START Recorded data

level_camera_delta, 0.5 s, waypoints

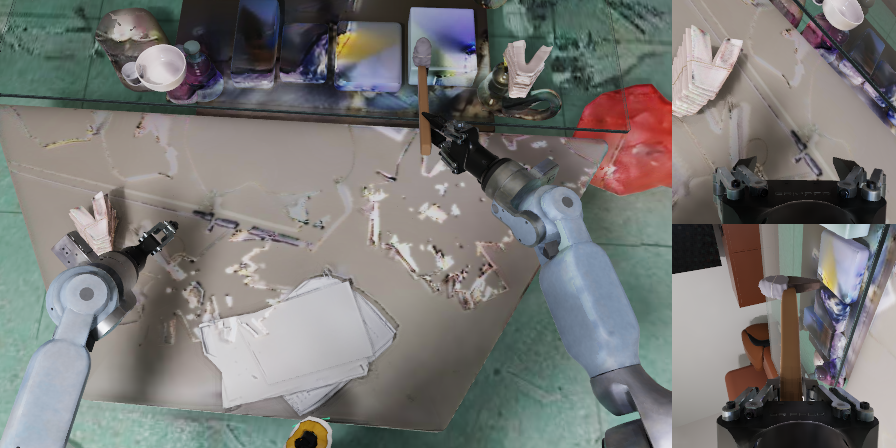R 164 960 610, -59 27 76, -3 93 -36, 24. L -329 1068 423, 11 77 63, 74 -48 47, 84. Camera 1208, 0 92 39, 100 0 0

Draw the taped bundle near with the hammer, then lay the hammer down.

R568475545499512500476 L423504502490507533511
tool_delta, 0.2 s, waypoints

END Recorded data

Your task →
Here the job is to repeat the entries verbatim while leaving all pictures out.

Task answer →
level_camera_delta, 0.5 s, waypoints

R 164 960 610, -59 27 76, -3 93 -36, 24. L -329 1068 423, 11 77 63, 74 -48 47, 84. Camera 1208, 0 92 39, 100 0 0

Draw the taped bundle near with the hammer, then lay the hammer down.

R568475545499512500476 L423504502490507533511
tool_delta, 0.2 s, waypoints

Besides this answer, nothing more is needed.